Il a également été intéressant d’analyser, dans les extraits d’entretien, où la centration de l’attention -‐ empruntée à Durand (2002) -‐ s’est posée entre PF et ST. Enfin, les types d’habiletés convoquées dans les interactions ont permis d’analyser si les PF influençaient les interactions en direction des apprentissages des élèves et de la prise en compte des effets de l’enseignement du stagiaire sur ceux-‐ci.

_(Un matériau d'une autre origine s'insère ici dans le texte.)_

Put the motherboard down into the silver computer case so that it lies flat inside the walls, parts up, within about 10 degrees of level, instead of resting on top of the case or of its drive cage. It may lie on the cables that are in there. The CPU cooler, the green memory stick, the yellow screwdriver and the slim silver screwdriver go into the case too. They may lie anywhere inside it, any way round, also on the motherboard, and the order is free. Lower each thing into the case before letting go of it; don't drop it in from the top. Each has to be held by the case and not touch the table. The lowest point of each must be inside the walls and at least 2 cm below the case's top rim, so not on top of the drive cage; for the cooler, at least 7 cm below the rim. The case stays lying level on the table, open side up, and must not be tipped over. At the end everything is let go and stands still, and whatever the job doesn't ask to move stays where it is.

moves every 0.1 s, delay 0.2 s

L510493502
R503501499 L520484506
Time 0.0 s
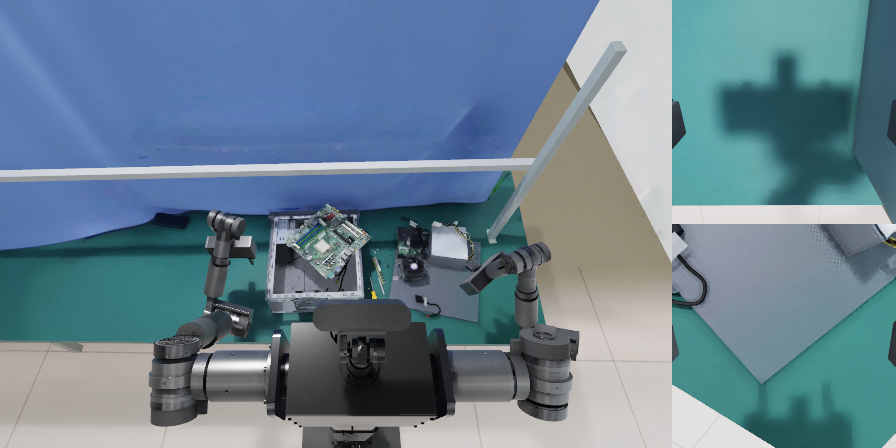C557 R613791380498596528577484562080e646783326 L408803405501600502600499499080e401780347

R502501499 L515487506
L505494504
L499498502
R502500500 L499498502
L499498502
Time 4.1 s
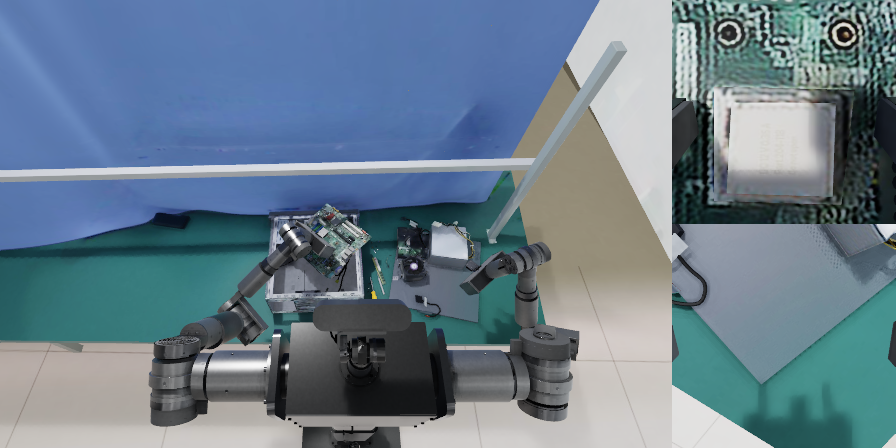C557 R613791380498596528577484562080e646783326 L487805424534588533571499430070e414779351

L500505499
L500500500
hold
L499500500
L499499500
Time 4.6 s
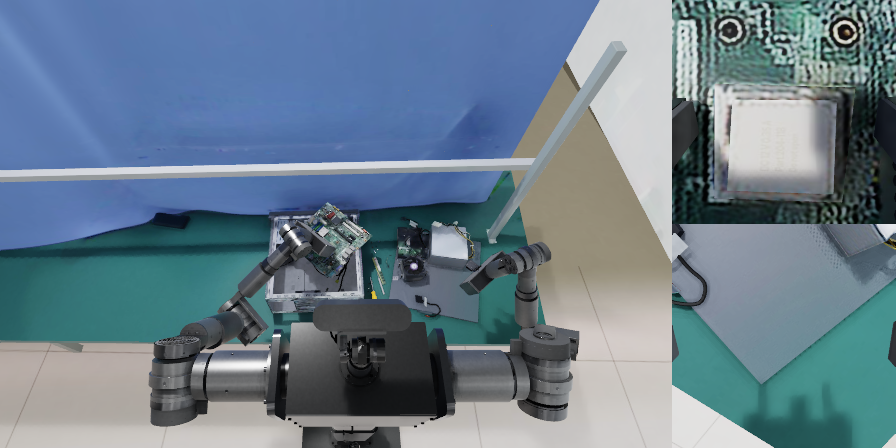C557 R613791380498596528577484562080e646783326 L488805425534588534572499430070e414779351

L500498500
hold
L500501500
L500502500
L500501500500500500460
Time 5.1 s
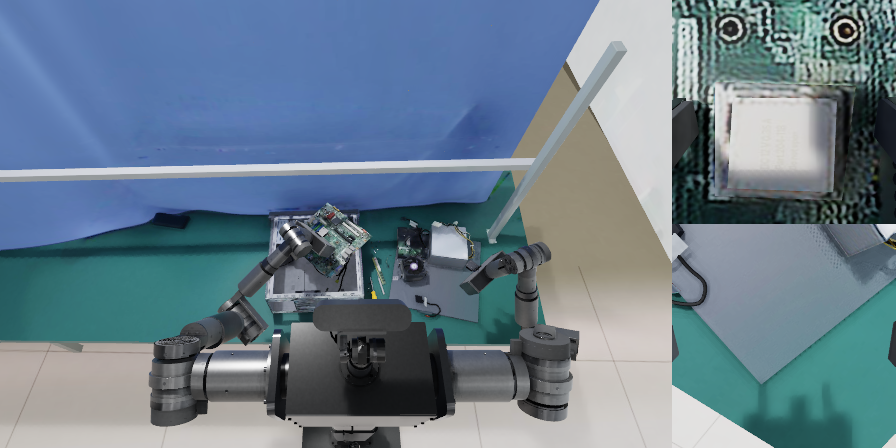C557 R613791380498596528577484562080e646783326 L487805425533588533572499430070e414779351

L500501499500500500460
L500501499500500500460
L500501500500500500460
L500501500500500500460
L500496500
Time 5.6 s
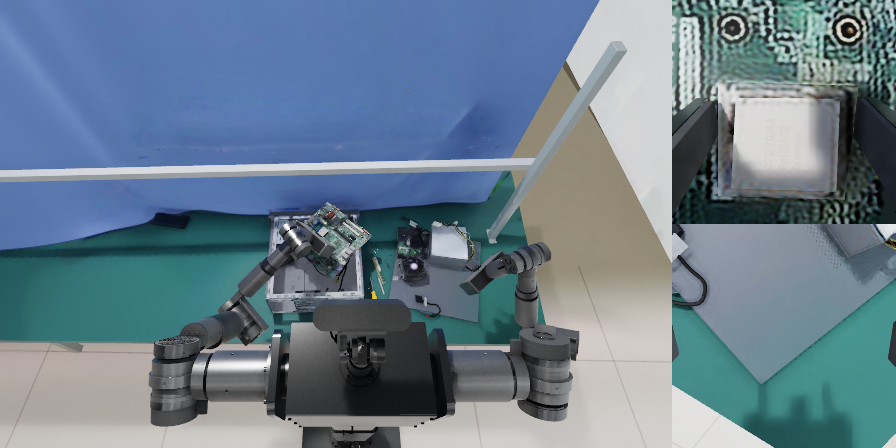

Concernant, la dénaturalisation des gestes professionnels (Leutenegger, 2004) par les PF, l’analyse en collectif des protocoles et la réalisation de la transcription d’un extrait issu des entretiens de LS3 ont favorisé chez les participantes le travail de déconstruction de gestes et de manière de penser intériorisés, notamment par l’analyse et le décryptage des différents types de savoirs convoqués dans les interactions entre stagiaires et PF. Ainsi, cette mise à distance s’est réalisée durant les moments en plénière des différentes boucles LS (interpsychique), mais aussi lorsque chacune se retrouvait seule à devoir anticiper le l’entretien suivant (intrapsychique).